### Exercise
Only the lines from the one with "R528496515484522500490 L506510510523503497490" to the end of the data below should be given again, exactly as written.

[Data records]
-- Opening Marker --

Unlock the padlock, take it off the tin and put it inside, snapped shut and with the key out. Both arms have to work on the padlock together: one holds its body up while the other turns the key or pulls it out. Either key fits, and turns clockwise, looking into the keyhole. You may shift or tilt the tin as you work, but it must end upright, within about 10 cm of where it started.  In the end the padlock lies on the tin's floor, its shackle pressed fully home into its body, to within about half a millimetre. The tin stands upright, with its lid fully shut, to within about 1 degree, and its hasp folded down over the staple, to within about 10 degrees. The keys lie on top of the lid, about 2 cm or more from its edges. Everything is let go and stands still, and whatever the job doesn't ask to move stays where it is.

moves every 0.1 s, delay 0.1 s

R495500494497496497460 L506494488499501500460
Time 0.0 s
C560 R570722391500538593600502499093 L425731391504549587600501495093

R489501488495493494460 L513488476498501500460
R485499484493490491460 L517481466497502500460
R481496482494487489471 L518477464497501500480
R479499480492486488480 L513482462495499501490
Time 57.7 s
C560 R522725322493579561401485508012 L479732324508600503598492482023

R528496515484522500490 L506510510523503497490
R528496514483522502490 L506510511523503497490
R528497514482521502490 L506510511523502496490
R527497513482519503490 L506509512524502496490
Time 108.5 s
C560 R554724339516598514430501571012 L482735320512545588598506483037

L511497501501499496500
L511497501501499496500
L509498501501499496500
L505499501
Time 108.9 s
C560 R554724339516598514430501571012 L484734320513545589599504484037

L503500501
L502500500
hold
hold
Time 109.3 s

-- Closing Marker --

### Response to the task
R528496515484522500490 L506510510523503497490
R528496514483522502490 L506510511523503497490
R528497514482521502490 L506510511523502496490
R527497513482519503490 L506509512524502496490
Time 108.5 s
C560 R554724339516598514430501571012 L482735320512545588598506483037

L511497501501499496500
L511497501501499496500
L509498501501499496500
L505499501
Time 108.9 s
C560 R554724339516598514430501571012 L484734320513545589599504484037

L503500501
L502500500
hold
hold
Time 109.3 s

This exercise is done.